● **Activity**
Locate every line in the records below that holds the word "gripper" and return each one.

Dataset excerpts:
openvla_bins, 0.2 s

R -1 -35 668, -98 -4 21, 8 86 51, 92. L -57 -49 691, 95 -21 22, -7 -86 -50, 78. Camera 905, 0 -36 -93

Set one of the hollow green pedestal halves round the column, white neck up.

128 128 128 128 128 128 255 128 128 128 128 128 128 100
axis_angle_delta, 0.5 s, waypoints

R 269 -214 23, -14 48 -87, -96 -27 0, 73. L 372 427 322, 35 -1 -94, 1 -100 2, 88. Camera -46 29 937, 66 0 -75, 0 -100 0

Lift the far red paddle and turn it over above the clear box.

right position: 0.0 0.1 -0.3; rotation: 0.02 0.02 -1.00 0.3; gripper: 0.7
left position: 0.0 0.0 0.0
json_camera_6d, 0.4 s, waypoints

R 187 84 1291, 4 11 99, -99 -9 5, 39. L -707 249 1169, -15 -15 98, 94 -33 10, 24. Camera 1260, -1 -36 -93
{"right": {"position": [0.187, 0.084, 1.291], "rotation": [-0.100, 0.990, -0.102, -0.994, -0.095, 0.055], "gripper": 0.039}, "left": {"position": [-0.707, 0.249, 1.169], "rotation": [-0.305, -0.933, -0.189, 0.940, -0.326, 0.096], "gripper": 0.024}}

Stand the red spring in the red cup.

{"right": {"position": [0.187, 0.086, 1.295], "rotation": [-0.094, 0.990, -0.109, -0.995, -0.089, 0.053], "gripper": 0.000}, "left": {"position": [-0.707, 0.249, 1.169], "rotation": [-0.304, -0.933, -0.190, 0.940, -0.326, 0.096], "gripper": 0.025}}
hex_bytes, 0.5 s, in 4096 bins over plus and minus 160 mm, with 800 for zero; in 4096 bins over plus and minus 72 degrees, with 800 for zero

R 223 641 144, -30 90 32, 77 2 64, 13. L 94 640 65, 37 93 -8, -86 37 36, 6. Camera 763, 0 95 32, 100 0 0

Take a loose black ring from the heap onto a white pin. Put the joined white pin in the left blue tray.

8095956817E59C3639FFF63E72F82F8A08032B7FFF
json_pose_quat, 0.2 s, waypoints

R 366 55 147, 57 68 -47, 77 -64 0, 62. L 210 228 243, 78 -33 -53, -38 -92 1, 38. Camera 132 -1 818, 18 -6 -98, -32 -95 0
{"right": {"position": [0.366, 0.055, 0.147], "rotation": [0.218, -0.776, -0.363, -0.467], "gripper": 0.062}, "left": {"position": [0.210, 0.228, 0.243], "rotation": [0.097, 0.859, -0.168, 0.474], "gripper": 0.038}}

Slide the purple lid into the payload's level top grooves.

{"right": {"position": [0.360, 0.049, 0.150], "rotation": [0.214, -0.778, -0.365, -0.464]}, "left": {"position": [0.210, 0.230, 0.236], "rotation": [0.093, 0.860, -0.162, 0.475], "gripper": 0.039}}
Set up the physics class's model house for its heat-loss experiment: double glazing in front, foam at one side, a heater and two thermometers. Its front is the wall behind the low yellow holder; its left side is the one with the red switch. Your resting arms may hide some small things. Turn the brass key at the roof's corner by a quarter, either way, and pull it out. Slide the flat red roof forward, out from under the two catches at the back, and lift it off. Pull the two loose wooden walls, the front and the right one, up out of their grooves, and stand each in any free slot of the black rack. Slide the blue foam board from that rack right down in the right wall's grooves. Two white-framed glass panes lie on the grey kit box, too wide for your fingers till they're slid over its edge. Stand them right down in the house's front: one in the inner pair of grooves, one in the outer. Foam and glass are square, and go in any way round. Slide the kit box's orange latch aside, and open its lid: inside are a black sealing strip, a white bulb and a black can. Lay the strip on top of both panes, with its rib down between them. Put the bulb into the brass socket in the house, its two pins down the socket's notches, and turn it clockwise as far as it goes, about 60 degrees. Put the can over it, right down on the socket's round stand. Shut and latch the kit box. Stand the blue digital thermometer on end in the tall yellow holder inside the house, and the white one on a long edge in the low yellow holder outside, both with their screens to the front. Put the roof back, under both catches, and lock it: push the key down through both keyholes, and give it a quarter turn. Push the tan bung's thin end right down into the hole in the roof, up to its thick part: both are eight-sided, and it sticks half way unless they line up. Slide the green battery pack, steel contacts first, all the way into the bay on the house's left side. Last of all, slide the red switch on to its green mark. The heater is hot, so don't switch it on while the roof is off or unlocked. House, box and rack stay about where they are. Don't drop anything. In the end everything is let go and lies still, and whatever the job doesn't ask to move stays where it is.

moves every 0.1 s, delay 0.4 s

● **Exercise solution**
right position: 0.0 0.1 -0.3; rotation: 0.02 0.02 -1.00 0.3; gripper: 0.7
{"right": {"position": [0.187, 0.084, 1.291], "rotation": [-0.100, 0.990, -0.102, -0.994, -0.095, 0.055], "gripper": 0.039}, "left": {"position": [-0.707, 0.249, 1.169], "rotation": [-0.305, -0.933, -0.189, 0.940, -0.326, 0.096], "gripper": 0.024}}
{"right": {"position": [0.187, 0.086, 1.295], "rotation": [-0.094, 0.990, -0.109, -0.995, -0.089, 0.053], "gripper": 0.000}, "left": {"position": [-0.707, 0.249, 1.169], "rotation": [-0.304, -0.933, -0.190, 0.940, -0.326, 0.096], "gripper": 0.025}}
{"right": {"position": [0.366, 0.055, 0.147], "rotation": [0.218, -0.776, -0.363, -0.467], "gripper": 0.062}, "left": {"position": [0.210, 0.228, 0.243], "rotation": [0.097, 0.859, -0.168, 0.474], "gripper": 0.038}}
{"right": {"position": [0.360, 0.049, 0.150], "rotation": [0.214, -0.778, -0.365, -0.464]}, "left": {"position": [0.210, 0.230, 0.236], "rotation": [0.093, 0.860, -0.162, 0.475], "gripper": 0.039}}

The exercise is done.